Asteroid Ryugu Is Packed With Life-Building Molecules, Latest Tests Reveal : ScienceAlert
Ongoing efforts to deconstruct the chemistry of the most pristine asteroid sample to ever grace a laboratory have now uncovered a treasure trove of organic molecules that provide evidence for theories that suggest biology ultimately has its roots in space.
It has been more than two years since material from the surface of asteroid Ryugu was transported to Earth in an airtight capsule. Since then, researchers from around the world have collaborated to study its composition to better understand how it fits into the evolution of our solar system.
These latest results confirm links between the carbon-based compounds found on stony ‘chondrite’ meteorites that have fallen to Earth’s surface and the chemistry of the asteroids from which they originate.
By considering the similarities and differences between the Ryugu samples and carbonaceous chondrite meteorites on Earth, scientists can take a fresh look at the meteorites in our collections. In other words, real asteroid samples are useful for confirming hypotheses stemming from their parts arriving on our planet’s surface after a brief bake through the atmosphere.

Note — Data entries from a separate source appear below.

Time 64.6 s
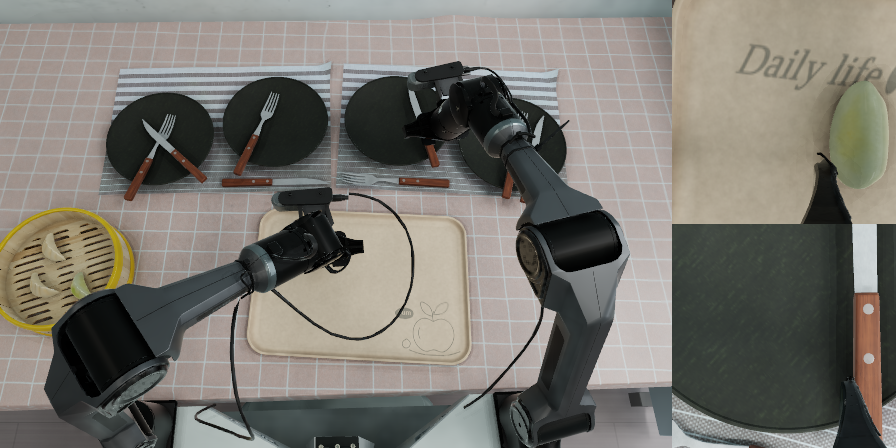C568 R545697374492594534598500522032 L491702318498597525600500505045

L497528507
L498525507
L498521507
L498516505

“Previous analyzes have revealed organic molecules in carbonaceous chondrites, but until now we have not been able to see if these primitive projectiles differ from what has been found on asteroids,” says cosmochemist Larry Nittler, formerly of the Carnegie Institution of Washington and now with Arizona State University.
“Our work on the Ryugu samples provides the first direct link between the organic material found in chondrites and that of asteroids.”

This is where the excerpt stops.